I thought today I would share with you how my day was yesterday. As most of you would know it was a hard day too, along with being a great day for my business. Not only was it Little Pinwheel's birthday but it was my mums' birthday too, who I lost over three years ago. It was her wish to have her ashes scattered in the ocean and I thought her birthday would be a good day to give her this peace, and me.
Before Taj and I went for our morning coffee we went to the shops to buy mum's favourite flowers, white tiger lilies. We then went down the beach, with the umbrella, and went to the point and placed a flower each into the ocean. It was lovely as we stood right where the water would wash up and hit our feet and then pull back out again. It was the perfect spot to put our flowers as they were instantly washed out to sea. It was raining and we didn't hold the umbrella for this part. We just stood in the rain and to be honest I didn't even feel it. It was like we were not even there. We then went together to have our coffee.

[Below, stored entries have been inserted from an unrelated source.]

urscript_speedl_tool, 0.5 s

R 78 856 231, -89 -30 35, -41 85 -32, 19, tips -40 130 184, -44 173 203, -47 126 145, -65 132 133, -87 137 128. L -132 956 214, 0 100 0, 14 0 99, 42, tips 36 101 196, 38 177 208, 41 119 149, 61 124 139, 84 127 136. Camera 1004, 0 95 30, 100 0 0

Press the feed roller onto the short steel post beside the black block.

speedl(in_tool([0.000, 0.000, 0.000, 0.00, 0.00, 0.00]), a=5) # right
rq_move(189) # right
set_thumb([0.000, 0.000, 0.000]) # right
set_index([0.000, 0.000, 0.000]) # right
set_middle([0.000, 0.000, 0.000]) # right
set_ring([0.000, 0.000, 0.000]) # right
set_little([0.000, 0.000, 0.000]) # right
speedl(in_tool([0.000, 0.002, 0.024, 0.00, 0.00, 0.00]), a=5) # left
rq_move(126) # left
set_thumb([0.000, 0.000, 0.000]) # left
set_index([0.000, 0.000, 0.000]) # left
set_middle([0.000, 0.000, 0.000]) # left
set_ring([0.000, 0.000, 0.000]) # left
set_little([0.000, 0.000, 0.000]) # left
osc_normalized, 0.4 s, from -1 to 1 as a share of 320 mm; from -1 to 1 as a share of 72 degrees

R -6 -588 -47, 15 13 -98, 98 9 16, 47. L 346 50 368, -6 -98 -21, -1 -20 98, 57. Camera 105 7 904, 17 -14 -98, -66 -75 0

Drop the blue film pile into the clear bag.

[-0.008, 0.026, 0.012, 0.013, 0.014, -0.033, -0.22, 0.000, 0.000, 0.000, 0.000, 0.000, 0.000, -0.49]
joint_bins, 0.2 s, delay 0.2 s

The afternoon cleared up and I knew once Taj was up that I had to do it. I had to scatter the ashes. Not only for mum, but for me. I never thought something so painful could also be so beautiful. To have my son with me, holding nan-nan in his hand and softly putting her in the sea is something I will never forget. Afterwards Taj put his hand in mine. It was beautiful. He has no idea what that felt for me to have his hand in mine. For Taj to do that right at the end is special.

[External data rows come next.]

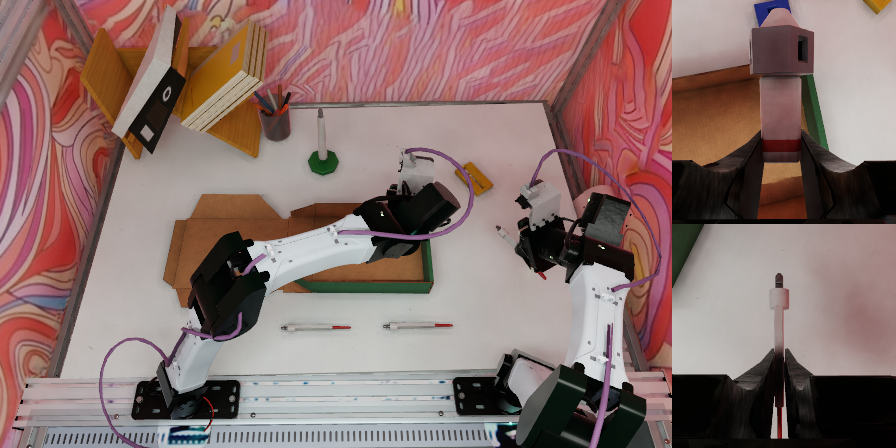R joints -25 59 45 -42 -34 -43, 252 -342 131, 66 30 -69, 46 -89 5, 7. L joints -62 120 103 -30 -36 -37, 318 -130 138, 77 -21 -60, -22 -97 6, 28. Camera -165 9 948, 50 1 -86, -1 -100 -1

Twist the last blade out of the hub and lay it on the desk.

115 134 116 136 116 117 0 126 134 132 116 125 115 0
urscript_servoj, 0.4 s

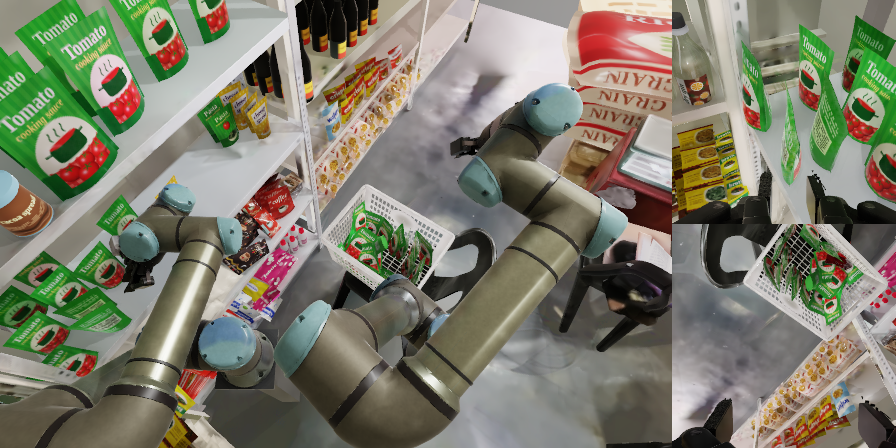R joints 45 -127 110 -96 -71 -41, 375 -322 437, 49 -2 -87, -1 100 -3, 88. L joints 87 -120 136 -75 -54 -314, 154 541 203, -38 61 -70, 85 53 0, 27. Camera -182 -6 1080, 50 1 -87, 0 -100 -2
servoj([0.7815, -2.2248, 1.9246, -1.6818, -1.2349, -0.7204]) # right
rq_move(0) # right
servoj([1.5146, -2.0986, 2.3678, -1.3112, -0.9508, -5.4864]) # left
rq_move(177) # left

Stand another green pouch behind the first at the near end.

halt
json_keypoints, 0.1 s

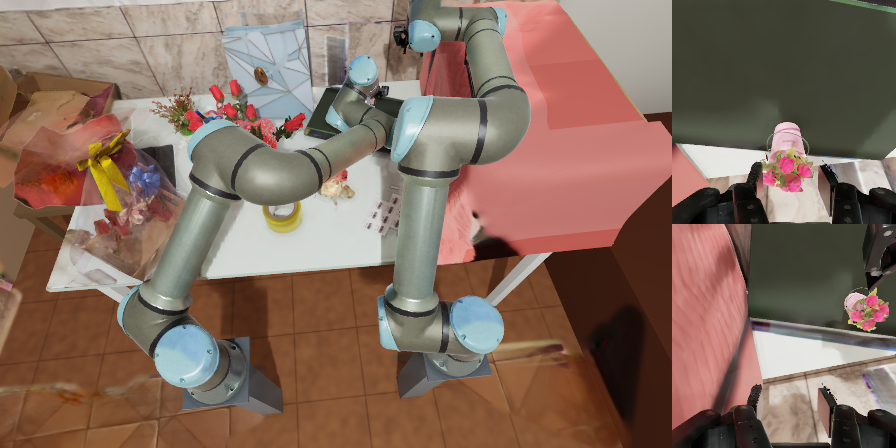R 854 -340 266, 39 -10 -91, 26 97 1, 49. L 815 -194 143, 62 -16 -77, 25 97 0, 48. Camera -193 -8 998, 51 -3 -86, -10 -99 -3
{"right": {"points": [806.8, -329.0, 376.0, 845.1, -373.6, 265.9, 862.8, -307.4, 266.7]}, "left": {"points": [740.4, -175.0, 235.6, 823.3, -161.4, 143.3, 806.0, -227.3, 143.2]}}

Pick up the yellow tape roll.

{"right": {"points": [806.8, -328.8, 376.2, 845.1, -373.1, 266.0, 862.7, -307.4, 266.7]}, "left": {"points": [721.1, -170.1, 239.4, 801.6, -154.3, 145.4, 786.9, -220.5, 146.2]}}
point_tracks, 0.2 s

Taj and I had cake for mum and just sat on the beach, (mum would have loved this part.... we used to share a sandwich for lunch so we could then share a cake, our way of justifying the cake). I cried and Taj did some beach cooking. I could not have spent it any other way, but to have Keely with me also would have been nice. I am sure this is something her and I can do one day too. I know she would like that. Keely did put a flower in the ocean with her dad down the south coast for her nan-nan.
I need my mum more then ever right now as I am in a different phase in my life. I know doing this I have become a lot closer to her then I could ever had imagined. She is holding my hand and helping me have the strength to be a great mum.